Remote Access Security

There are several ways you can set up remote access security to prevent unauthorized access. In addition to supporting NetWare^® security (verifying NetWare password expiration), remote access provides port security at connection time.

Remote access security controls access to the remote access ports and services and determines the following:

• Which callers can establish connections
• When callers can establish connections
• Which resources callers can use on the network

You can authenticate remote access security both logically and physically. Logical authentication involves assigning usernames and passwords, and setting up restrictions. Physical authentication involves installing third-party hardware devices between the remote access ports and the modems.

Usernames

Usernames provide the first level of security. In a NetWare 4^TM or later environment, by default, all users in the container that you specified as having the Connect Rights Level can access the remote access server and establish a logical connection to the network. The user's access rights depend on the user's physical location in the tree and the trustee rights assigned to the CONNECT object.

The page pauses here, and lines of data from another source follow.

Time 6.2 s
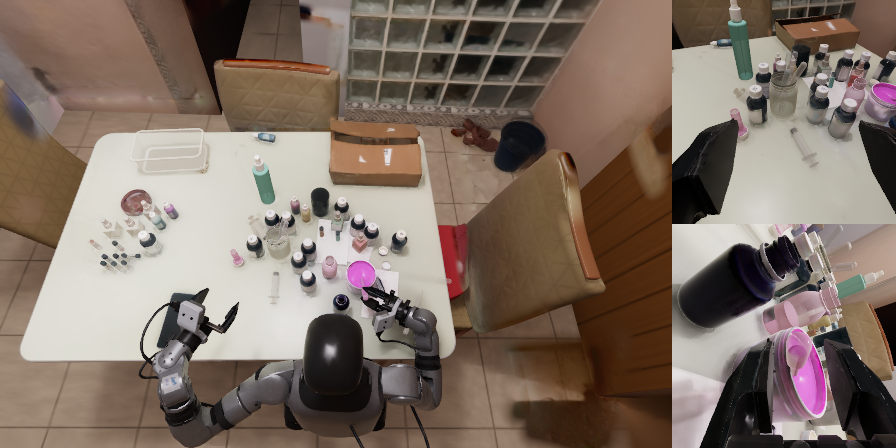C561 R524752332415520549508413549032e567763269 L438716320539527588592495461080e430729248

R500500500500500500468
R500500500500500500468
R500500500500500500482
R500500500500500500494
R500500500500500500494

Another way to restrict access by username is to use the console SET commands SET NWC CHECK CONTEXT=ON and SET NWC CHECK CONTEXT NAME=<context >. Only users with names of context are allowed access.

Passwords

Before establishing a connection, remote access authenticates clients by prompting them for one of the following passwords:

• NetWare password
• Remote Client password

  NOTE:  Remote access allows you to disable security and the prompt for the remote access Remote Client password.

Remote Client Password

The Remote Client password is designed so that NetWare security is not compromised by passing NetWare passwords in plain text or any other form over the wire. Remote Client passwords are used in the following cases:

• Remote AppleTalk nodes.
• Remote Windows or IP nodes using the Password Authentication Protocol (PAP) or the Challenge Handshake Authentication Protocol (CHAP) method of authentication. (The Windows 95 and Windows NT dial-up networking support uses PAP or CHAP.) The passwords for PAP and CHAP are case-sensitive.

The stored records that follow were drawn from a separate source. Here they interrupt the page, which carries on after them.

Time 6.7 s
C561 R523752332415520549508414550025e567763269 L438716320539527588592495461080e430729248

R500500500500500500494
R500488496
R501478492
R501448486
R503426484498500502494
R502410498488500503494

  Remote Client passwords are not required if you are using the default NetWare Connect^TM Authentication Protocol (NWCAP) security.

• Remote control dial-in users.

  NOTE:  If a Remote Client password is not assigned, the remote user using PAP or CHAP cannot gain access without a password. The remote user can gain access without a password only if the administrator enters Set PPPRNS AdmitNoConfig=ON at the server console. Set this flag to OFF to require a Remote Client password. By default, this flag is set to OFF and a Remote Client password is required.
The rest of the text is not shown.